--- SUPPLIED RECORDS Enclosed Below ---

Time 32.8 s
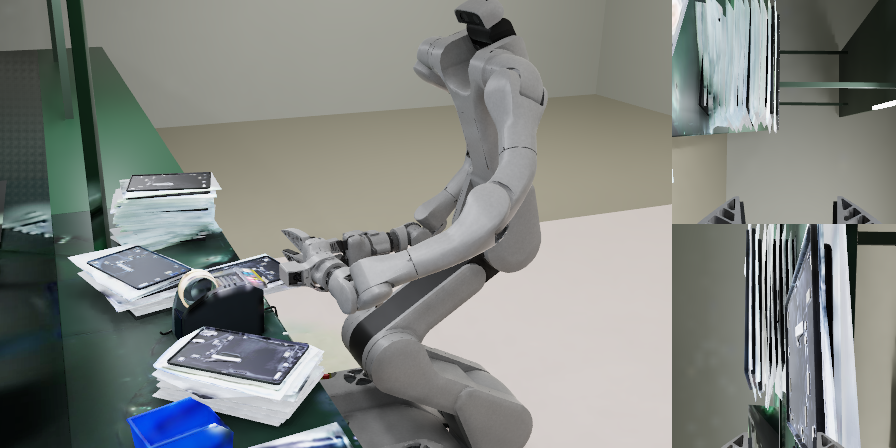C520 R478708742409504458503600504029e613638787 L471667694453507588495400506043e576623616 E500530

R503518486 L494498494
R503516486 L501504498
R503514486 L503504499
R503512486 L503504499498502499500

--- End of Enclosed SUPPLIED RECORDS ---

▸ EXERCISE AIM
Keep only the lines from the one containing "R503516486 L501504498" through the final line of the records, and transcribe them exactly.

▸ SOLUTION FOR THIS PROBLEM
R503516486 L501504498
R503514486 L503504499
R503512486 L503504499498502499500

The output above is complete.